6. Over zealous parenting. By that I mean the who-ha you often see here for the most mundane of tasks. ie. "Johnny used a Kleenex all by himself! Way to go, dude. You are DA MAN. High five buddy! Good job" etc for the kids just blowing his bloody nose or whatever other normal thing they are doing.....
7. Going to get in the car and finding it has NO PETROL in it. Dude, there are little pings and lights going on to make you aware of this - it is not rocket science!!! *** (Worst case of this was many years ago staying in Yosemite where we needed to get Bee as a baby, to the Emergency Room in the middle of the night and we had no friggin' petrol and didn't know if we could get there without chugging to a halt.......).
8. Those nearest and dearest to you going off to bed WITHOUT saying GOODNIGHT.
9. Opening containers, but not properly - so the other 29 servings of rice krispies don't have a cat in hells chance of getting out without going all over the work surfaces.....or sort of taking the wrapper off the butter, but not properly......
10. People who go away on business trips but still leave their alarm set to a ridiculously early time. This is also the same peeve as those who get up before their alarm but still leave it set to go off. Or kids who can't set alarm clocks at all, but press several buttons so it goes off in the middle of the night, but they sleep through it . . . . ***
11. Drivers who park in handicapped parking spaces (even for a minute) when they are not disabled. Should be clamped instantly.
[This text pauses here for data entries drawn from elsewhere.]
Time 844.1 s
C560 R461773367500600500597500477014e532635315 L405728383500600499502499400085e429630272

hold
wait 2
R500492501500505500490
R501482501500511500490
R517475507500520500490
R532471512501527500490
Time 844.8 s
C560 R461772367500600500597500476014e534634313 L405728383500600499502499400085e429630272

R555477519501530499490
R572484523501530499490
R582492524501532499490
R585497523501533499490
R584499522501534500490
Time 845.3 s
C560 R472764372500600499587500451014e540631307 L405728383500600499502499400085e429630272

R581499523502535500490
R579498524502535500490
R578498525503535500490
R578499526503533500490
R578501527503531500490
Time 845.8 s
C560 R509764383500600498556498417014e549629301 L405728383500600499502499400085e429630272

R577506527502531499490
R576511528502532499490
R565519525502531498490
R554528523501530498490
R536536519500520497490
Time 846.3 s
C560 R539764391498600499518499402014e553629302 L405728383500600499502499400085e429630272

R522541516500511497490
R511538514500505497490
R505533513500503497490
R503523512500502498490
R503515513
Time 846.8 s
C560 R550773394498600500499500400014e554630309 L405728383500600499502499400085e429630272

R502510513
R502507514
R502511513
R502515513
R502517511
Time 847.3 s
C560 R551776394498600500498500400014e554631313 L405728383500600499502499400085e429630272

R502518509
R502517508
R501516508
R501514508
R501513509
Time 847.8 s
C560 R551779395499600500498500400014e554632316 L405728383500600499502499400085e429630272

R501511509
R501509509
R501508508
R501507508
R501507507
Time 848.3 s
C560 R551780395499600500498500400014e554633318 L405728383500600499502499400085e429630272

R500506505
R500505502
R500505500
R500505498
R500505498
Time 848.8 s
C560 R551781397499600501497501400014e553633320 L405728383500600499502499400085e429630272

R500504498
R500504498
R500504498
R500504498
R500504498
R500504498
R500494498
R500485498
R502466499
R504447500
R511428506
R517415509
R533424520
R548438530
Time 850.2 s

No exceptions.
12. The Americans I meet who 'ASSUME' I am from London, just because I say I am from England.....
13. The spam you get in the snail mail, where they send you a real cheque/check but in tiny tiny print they have a clause that says by cashing the cheque you are signing up for a lifetime of annoying services that are then exceedingly difficult to get out of. . . . usually for something you have no interest in whatsoever -
*** 'could' apply to current husband close family member/s.
Any of those wind you up or am I just the most uptight, irritable / irritating person on the planet?